For some functions, Julia will check the structure up-front to decide what algorithm to use. edit (or the macro version @edit) is useful if you want to answer this question for some specific function. See edit(\, (AbstractMatrix, AbstractVector)) and edit(eigen, (AbstractMatrix,)) for examples of functions that do.

But I wouldn’t count on this in general. It’s best to wrap with Hermitian manually if you know your matrix has that structure and you think it might have a specialized algorithm.

Not really. It’s a Hermitian matrix, so the eigendecomposition is V*D*V' for a unitary V and diagonal D. So we could implement your product as

phi_V = phi * V
result = phi_V * D * phi_V'

Let’s use your example sizes size(phi) == (1000,10) and size(A) == size(V) == size(D) == (10,10). V likely doesn’t have a sparsity pattern we could exploit to multiply more efficiently, so phi*V requires 1000*10*10 multiply-adds to produce a size == (1000,10) result. Then phi_V * D requires 1000*10 multiplies because D is diagonal. Then the final product requires 1000*10*10 multiply-adds, which we could reduce to roughly 1000*10*(10+1)/2 if we had a function to only compute half the result (which I don’t believe we do, nor has BLAS felt the need to have one).

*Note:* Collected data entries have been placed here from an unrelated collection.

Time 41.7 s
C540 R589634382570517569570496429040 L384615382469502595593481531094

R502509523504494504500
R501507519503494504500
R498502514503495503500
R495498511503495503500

Notably, phi*V is equally expensive as phi*A. The fact that the eigendecomposition method requires the application of the diagonal matrix means it actually requires slightly more work than phi * A * phi'.

The reason that a L*L' or L*D*L' factorization helps is that L is triangular. Multiplying phi*L needs only half the computation of phi*V or phi*A. But if you don’t already have A appropriately factorized, factorizing it may cost more than it saves.

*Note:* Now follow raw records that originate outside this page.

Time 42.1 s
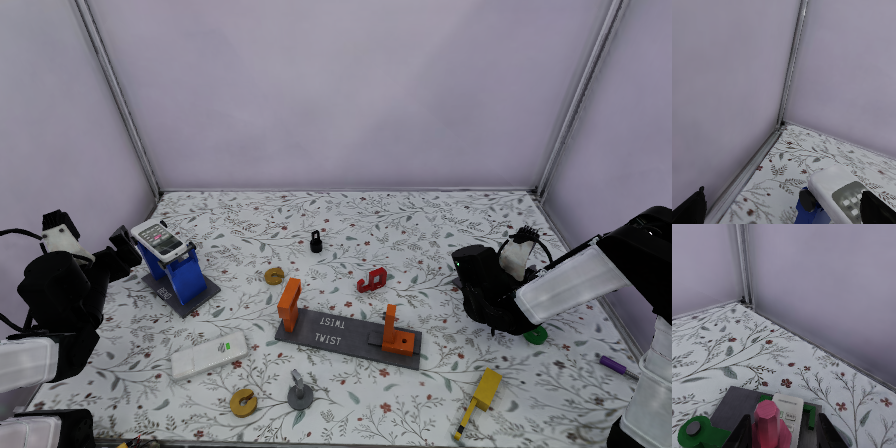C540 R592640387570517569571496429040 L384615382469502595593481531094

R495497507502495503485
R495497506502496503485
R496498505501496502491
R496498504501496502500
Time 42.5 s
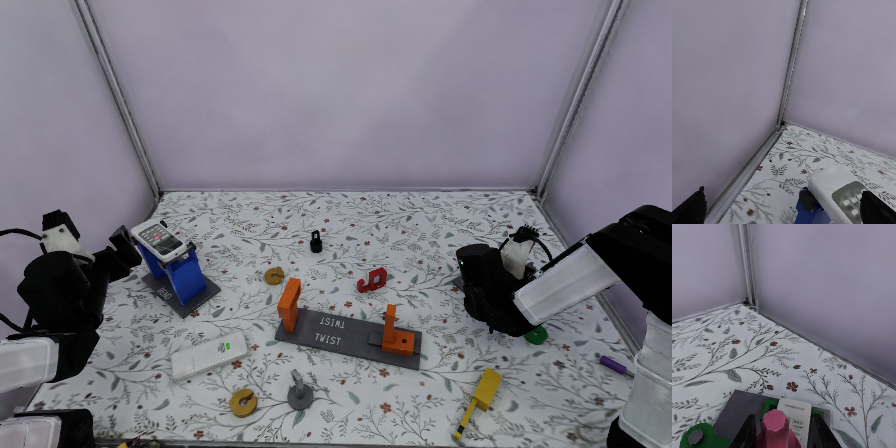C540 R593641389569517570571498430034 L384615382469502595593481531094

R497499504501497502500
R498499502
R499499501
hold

The short summary is that you could theoretically shave 25% of the calculation with a suitably factorized A and another 25% if you can find an optimized half-output matrix multiply (if you write it yourself and aren’t a BLAS expert, it will likely be much slower than producing the full output with an optimized version). Go ahead and do what you can with what you have handy, but I expect it isn’t worth getting too tangled up in trying to optimize this.

3 Likes

Thanks @mikmoore for your explanation. I’m not sure that my A has a symmetric factorization. (edit: an eigenvalue decomposition of A will give a diagonal matrix of ones and zeros. So I think this means that it doesn’t have a symmetric factorization as it is not positive definite) This means, however, that it is low rank, and that also should factor in speeding up the multiplication. I have edited the main post to include this information.
It’s kind of a bummer that there is no built in optimization for these kind of products :slight_smile: especially I’d think they’re pretty common. And yes, I’m not really the qualified person that can take on this task of developing a package for that :slight_smile:

We do have a specialization for dot(x,A,y) == x'*A*y when x and y are vectors, but that doesn’t apply to your case.

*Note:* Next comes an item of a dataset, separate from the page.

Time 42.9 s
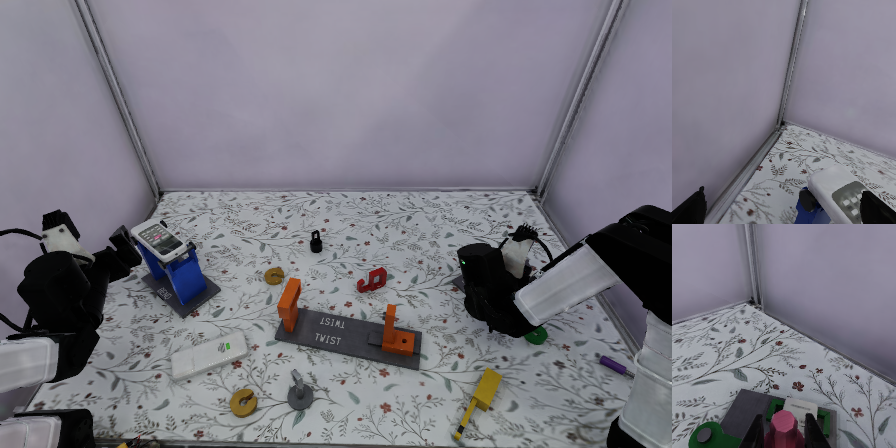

If you eigendecomposition has zeros, your matrix is rank deficient. Since the matrix is Hermitian and the nonzero eigenvalues are positive, it is positive semidefinite. This means that you can write your A as B'*B where size(B) == (R,N) with R == rank(A) < N. This will reduce the cost to R/N of the naive cost on both multiplies.

Finding a low rank factorization is something you can do from an eigendecomposition. Just drop the (near-)zero terms. But you might already have A in a low rank form based on how you computed it in the first place.

Also your final product phi * A * phi' is very low rank. If you need all the entries, then fine. But if you’re using it in further calculations, keeping it low-rank factorized is likely much more efficient.